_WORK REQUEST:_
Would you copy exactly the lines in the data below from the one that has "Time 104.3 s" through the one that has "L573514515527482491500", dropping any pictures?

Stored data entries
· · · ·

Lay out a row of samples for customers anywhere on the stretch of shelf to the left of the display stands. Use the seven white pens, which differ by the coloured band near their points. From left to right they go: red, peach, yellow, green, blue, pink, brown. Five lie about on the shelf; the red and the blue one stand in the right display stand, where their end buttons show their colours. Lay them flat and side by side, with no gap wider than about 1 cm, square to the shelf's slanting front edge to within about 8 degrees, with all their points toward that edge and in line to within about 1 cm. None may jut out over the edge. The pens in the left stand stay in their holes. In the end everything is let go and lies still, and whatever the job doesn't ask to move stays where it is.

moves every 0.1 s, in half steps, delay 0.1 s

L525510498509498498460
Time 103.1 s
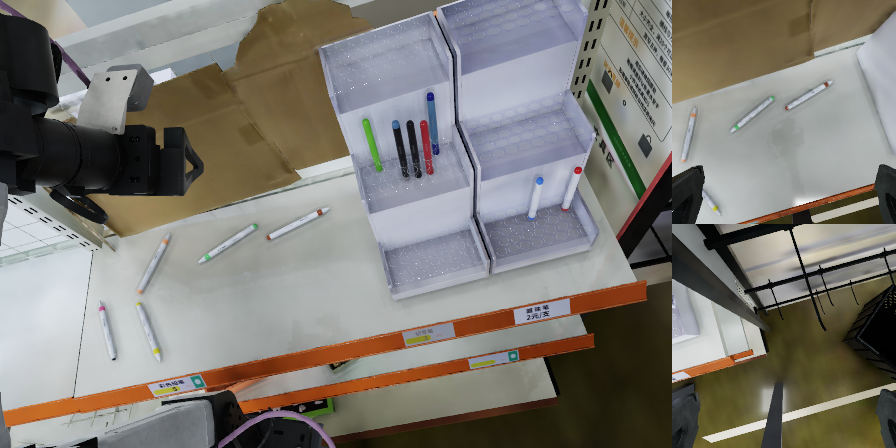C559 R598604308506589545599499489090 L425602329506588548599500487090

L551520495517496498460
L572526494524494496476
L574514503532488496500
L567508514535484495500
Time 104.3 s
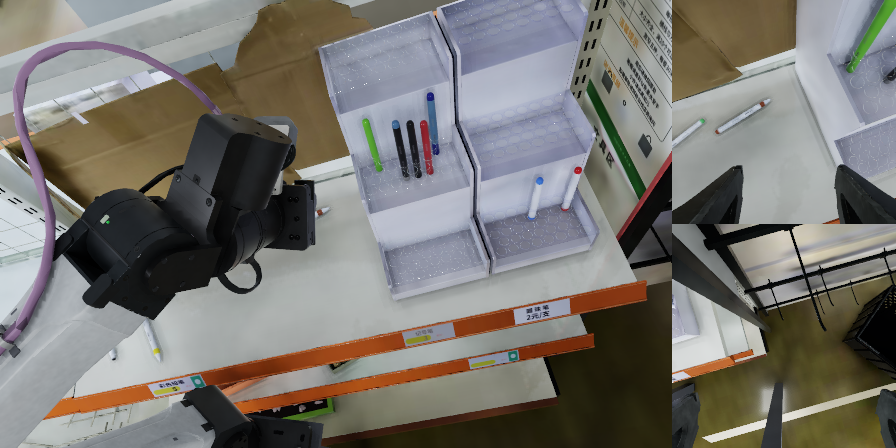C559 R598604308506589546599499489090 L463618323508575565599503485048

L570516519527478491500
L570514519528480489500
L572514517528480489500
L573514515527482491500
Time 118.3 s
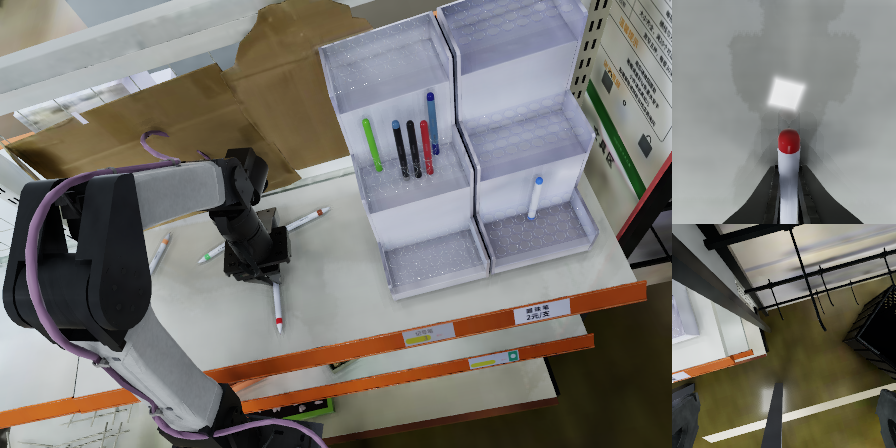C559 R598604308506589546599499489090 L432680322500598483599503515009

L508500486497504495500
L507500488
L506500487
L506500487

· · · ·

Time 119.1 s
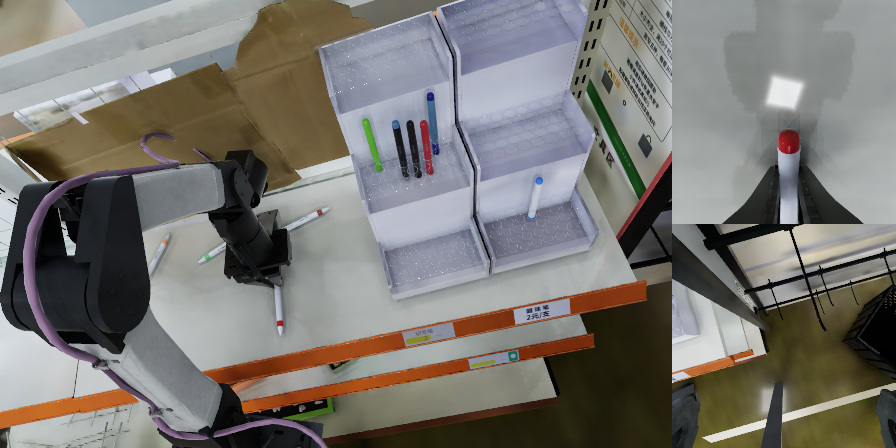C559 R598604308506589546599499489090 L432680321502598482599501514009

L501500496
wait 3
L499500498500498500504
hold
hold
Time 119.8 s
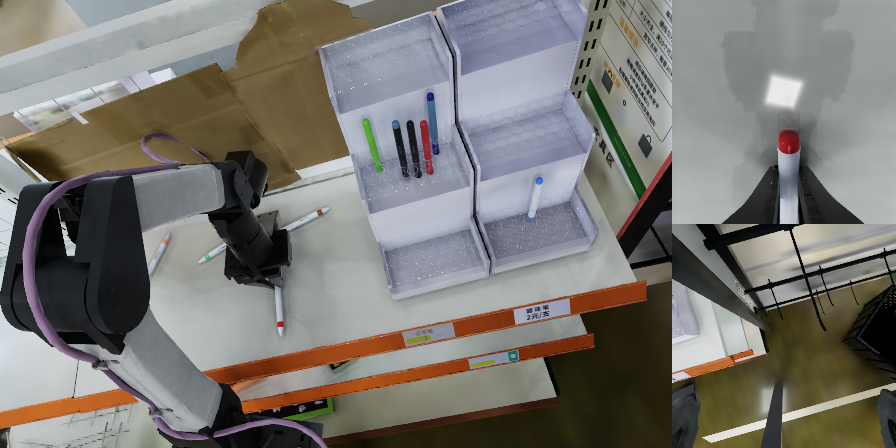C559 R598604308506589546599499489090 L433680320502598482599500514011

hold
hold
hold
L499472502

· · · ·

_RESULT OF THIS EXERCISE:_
Time 104.3 s
C559 R598604308506589546599499489090 L463618323508575565599503485048

L570516519527478491500
L570514519528480489500
L572514517528480489500
L573514515527482491500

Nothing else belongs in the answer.